Multitasking MS-DOS 4

Not to be confused with the IBM-produced MS-DOS 4.
Multitasking MS-DOS 4
Version of MS-DOS
Multitasking MS-DOS 4 First Boot.png
Version4.00
Release date1986
Replaces
MS-DOS 3

Multitasking MS-DOS 4 (sometimes also referred to as European MS-DOS 4) refers to a dead-end branch of MS-DOS that included support for multitasking, which was only offered by certain European OEMs for the most part. Unlike its predecessors and even contemporary versions of Microsoft Windows, it implements proper preemptive multitasking with a time-sliced scheduler. Documents indicate many features, such as threads, were also planned but removed during development.

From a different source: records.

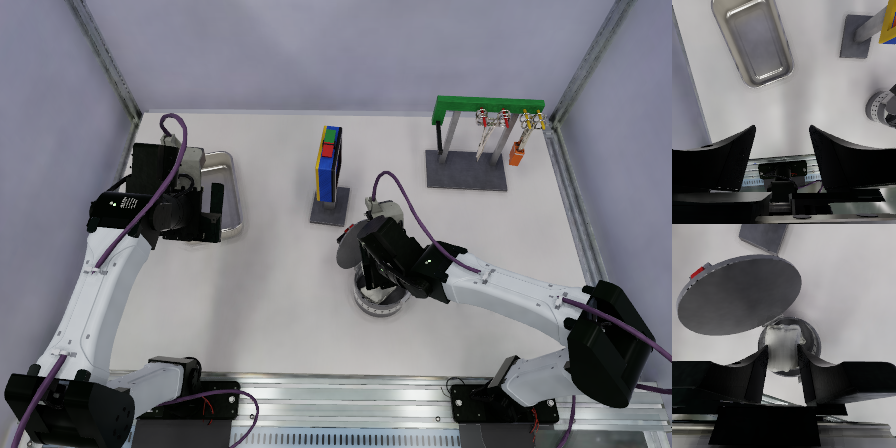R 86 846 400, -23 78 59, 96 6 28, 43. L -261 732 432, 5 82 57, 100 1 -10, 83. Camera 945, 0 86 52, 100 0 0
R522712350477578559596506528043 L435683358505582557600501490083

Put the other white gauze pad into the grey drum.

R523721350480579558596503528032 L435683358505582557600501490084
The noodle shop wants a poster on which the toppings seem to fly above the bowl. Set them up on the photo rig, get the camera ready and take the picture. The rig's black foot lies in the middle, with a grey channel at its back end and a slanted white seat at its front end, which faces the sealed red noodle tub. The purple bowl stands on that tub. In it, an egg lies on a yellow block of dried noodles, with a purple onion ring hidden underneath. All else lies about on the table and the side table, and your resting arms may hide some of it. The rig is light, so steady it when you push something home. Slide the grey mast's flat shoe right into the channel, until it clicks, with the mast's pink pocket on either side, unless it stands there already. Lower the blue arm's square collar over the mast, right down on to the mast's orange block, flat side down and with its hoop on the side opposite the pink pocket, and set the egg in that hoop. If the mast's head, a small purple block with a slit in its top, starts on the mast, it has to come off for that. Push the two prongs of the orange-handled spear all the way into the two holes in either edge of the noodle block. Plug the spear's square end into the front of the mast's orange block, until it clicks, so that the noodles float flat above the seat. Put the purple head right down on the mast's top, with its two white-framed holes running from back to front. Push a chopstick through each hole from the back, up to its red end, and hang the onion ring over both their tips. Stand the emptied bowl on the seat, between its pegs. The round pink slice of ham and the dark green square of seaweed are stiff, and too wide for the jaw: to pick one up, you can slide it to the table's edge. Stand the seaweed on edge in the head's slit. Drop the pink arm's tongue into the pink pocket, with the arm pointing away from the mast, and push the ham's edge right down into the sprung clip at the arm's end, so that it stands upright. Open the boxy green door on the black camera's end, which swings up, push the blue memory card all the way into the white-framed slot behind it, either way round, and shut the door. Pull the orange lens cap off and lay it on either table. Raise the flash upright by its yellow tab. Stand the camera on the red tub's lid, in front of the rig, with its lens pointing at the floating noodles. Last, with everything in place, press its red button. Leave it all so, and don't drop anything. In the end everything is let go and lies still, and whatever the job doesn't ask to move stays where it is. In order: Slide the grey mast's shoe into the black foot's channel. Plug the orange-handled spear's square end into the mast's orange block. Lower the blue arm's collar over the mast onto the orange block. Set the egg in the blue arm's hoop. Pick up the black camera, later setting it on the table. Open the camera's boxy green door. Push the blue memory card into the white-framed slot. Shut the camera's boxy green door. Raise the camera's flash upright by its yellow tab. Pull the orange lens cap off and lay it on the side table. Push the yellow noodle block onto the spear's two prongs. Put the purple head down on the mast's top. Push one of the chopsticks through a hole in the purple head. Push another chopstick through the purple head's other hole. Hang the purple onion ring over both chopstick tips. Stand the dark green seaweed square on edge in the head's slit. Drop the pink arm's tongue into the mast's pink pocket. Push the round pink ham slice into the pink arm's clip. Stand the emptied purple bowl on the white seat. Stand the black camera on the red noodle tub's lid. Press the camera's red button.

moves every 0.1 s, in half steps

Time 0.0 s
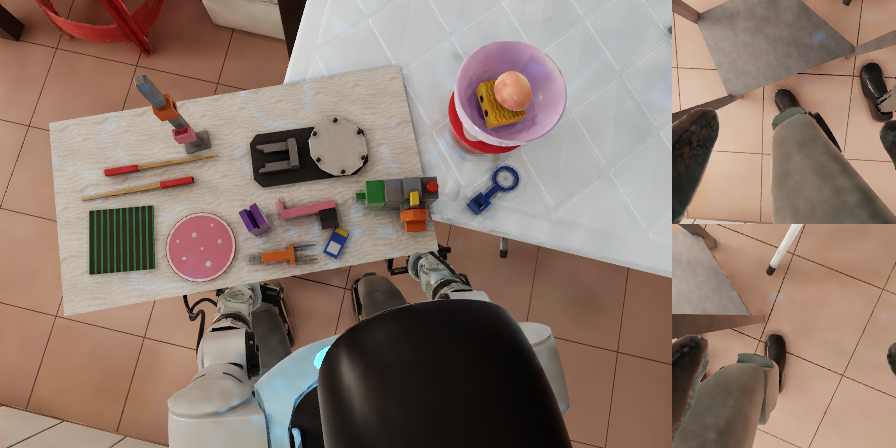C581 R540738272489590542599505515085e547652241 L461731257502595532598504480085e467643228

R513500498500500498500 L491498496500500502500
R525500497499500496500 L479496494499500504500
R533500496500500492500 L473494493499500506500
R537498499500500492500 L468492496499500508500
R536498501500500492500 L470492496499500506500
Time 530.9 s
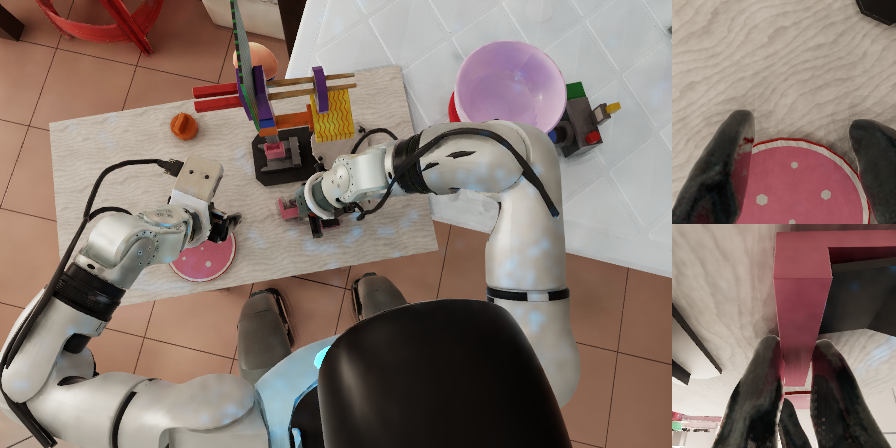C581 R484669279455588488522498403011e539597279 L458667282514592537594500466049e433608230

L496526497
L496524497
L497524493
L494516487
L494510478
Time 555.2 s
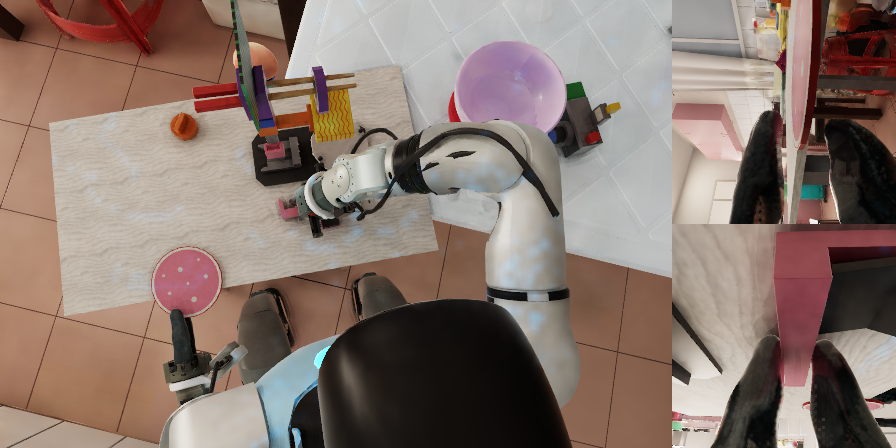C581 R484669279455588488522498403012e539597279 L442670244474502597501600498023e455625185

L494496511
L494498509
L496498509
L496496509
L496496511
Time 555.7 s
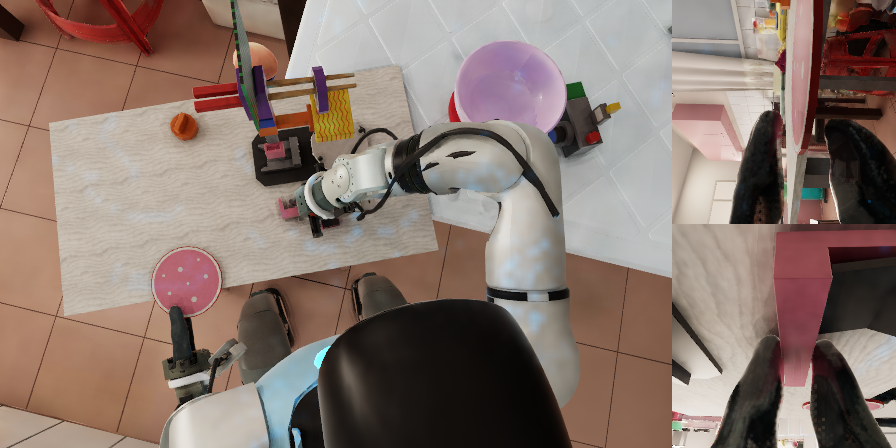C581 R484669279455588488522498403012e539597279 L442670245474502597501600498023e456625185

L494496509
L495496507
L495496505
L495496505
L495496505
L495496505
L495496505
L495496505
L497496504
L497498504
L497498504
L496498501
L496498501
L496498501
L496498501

The project was intended to be the successor to MS-DOS 3, although it does not share much amount of code with it. Most executables are New Executable (NE) files (excluding the DOS BIOS), with a large amount of the operating system being rewritten in C, including the entire Command Interpreter (COMMAND.COM) and a large percentage of the DOS BIOS. The default SHELL entry in CONFIG.SYS points to the Session Manager (SM.EXE), which is a small shell application that provides a UI for application switching. The real shell is provided as an argument to the Session Manager.

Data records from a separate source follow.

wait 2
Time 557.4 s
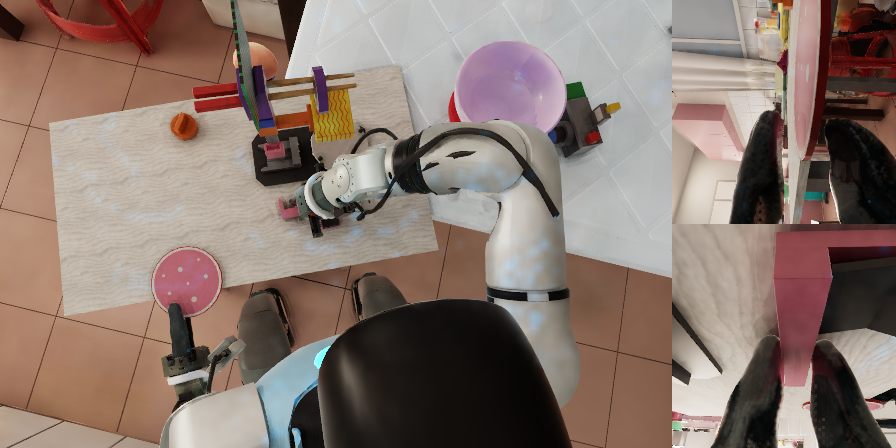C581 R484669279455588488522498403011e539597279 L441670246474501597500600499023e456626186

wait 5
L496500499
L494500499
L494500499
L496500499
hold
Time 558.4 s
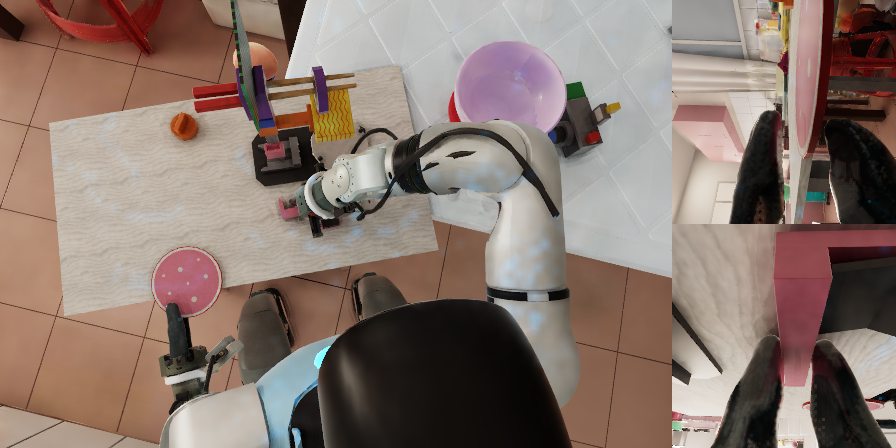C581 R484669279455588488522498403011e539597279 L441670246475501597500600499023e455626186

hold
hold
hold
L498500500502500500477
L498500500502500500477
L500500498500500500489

Most components of this version of DOS were compiled on 26 November 1985, shortly after the completion of Windows 1.0. Internally, it identifies as "internal revision 6.7" a la OS/2, although the string has been patched to not display, which indicates that this may be a pre-release that was shoved out to OEMs. Goupil released an OEM version of Multitasking MS-DOS 4.0 in May 1986, and is mostly the same as the non-OEM version. An updated version, MS-DOS 4.10, was developed for the ICL DRS Professional Workstation and is known to exist in private collections.[1][2]